El Evangelio de hoy nos muestra cómo el “pan” del escándalo terminó en abandono de muchos: algunos seguidores más o menos firmes, y también muchos discípulos de Jesús lo dejaron al escandalizarse porque les daría a comer el “pan” que es su propio cuerpo.
“Mi carne es verdadera comida y mi sangre es verdadera bebida” (Jn. 6, 55.60-69). Nos cuenta el Evangelio que al oír esto muchos discípulos de Jesús pensaron y comentaron que ya eso era “intolerable, inaceptable”. Y Jesús, lejos de ceder un poco para tratar de impedir la huida de muchos de los suyos, más bien reafirma su mensaje y exige una elección.

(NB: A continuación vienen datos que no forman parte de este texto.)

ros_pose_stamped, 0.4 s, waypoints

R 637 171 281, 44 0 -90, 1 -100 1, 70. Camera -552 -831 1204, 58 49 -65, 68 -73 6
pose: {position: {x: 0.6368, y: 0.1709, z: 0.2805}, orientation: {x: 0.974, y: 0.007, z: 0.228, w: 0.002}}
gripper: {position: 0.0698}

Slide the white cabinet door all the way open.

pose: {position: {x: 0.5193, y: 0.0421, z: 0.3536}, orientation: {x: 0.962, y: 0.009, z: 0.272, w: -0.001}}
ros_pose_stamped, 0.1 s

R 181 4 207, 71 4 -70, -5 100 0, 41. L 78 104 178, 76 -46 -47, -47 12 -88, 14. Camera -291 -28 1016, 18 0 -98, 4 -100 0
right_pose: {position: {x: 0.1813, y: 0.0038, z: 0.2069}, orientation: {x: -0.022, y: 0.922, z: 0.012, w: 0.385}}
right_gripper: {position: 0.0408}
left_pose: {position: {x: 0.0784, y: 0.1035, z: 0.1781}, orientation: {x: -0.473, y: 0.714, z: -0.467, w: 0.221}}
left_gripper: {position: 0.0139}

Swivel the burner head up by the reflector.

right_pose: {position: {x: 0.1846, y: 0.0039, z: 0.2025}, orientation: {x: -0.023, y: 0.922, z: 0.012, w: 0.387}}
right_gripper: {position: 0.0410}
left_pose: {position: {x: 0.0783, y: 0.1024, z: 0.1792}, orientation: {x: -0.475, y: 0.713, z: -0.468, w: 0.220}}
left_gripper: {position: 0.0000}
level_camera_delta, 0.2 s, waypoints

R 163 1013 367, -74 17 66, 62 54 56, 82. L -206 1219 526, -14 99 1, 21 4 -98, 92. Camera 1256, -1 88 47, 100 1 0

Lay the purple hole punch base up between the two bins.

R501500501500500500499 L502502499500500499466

Los presentes no lograban entender, mucho menos aceptar, cómo los alimentaría con su propia carne. Y Jesús da una explicación un tanto difícil de captar: “¿Qué sería si vieran al Hijo del hombre subir a donde estaba antes? El Espíritu es quien da la vida; la carne para nada aprovecha”.
¿Qué puede significar esa explicación del Señor? Eso de comer la carne, que parece cosa muy terrenal, se justifica en el caso del Pan de Vida, porque esa carne es la de Cristo resucitado. Es decir: El Señor nos está hablando de una realidad material transformada en una realidad espiritual por el Espíritu. Y como es el Espíritu el que actúa, por eso da vida, Vida Eterna.
Pero para aprovechar este alimento hay que tener fe. Y, si no tenemos fe en este Pan, nos puede suceder como a Judas. Él era uno de los presentes. Sabemos cómo terminó Judas. Pero ¿cómo comenzó?
Si nos fijamos bien, este pasaje del Evangelio da a entender que Judas pudo haber comenzado a apartarse de Jesús al escandalizarse también con este Pan. Dice el Evangelio: “En efecto, Jesús sabía desde el principio quiénes no creían en El y quién lo habría de traicionar”.
Nuestra fe tiene que ser firme y perseverante. No podemos hacer lo de Judas, que comenzó siguiendo a Jesús y terminó vendiéndolo por unas cuantas monedas de plata.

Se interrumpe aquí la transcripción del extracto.